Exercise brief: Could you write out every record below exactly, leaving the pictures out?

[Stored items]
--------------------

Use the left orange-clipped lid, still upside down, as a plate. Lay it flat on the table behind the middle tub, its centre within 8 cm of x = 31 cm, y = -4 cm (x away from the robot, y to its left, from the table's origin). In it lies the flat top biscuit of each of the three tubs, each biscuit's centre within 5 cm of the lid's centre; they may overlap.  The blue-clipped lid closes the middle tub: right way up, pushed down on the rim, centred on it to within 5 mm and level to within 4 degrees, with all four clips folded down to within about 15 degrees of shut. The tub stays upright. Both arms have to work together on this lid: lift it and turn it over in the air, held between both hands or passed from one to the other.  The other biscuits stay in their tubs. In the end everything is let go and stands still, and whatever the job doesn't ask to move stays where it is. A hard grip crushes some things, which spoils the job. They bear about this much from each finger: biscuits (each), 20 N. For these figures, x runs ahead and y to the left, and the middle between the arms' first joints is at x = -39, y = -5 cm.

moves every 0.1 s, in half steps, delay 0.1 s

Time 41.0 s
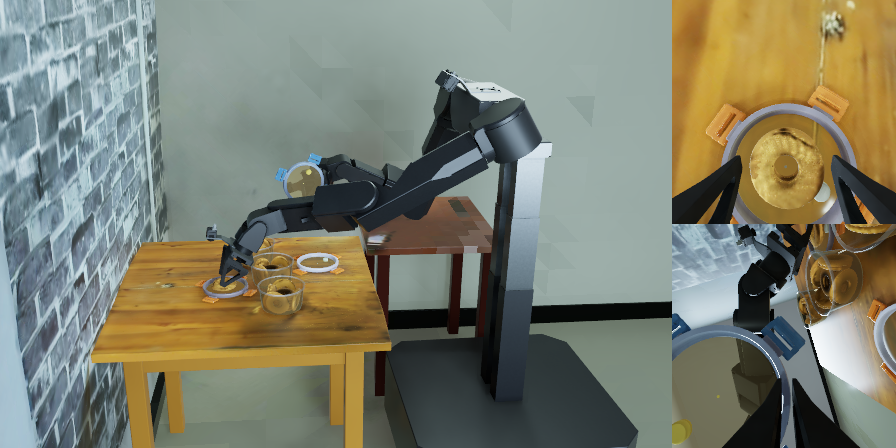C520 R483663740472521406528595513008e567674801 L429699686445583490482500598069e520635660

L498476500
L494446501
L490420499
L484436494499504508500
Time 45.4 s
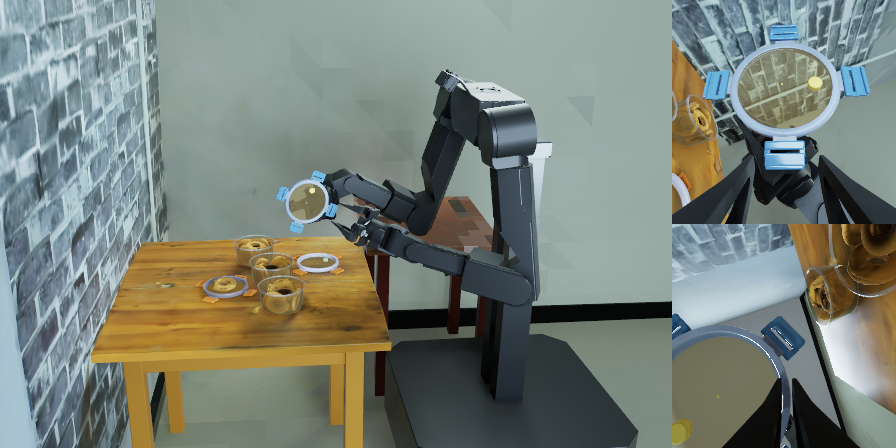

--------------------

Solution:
Use the left orange-clipped lid, still upside down, as a plate. Lay it flat on the table behind the middle tub, its centre within 8 cm of x = 31 cm, y = -4 cm (x away from the robot, y to its left, from the table's origin). In it lies the flat top biscuit of each of the three tubs, each biscuit's centre within 5 cm of the lid's centre; they may overlap.  The blue-clipped lid closes the middle tub: right way up, pushed down on the rim, centred on it to within 5 mm and level to within 4 degrees, with all four clips folded down to within about 15 degrees of shut. The tub stays upright. Both arms have to work together on this lid: lift it and turn it over in the air, held between both hands or passed from one to the other.  The other biscuits stay in their tubs. In the end everything is let go and stands still, and whatever the job doesn't ask to move stays where it is. A hard grip crushes some things, which spoils the job. They bear about this much from each finger: biscuits (each), 20 N. For these figures, x runs ahead and y to the left, and the middle between the arms' first joints is at x = -39, y = -5 cm.

moves every 0.1 s, in half steps, delay 0.1 s

Time 41.0 s
C520 R483663740472521406528595513008e567674801 L429699686445583490482500598069e520635660

L498476500
L494446501
L490420499
L484436494499504508500
Time 45.4 s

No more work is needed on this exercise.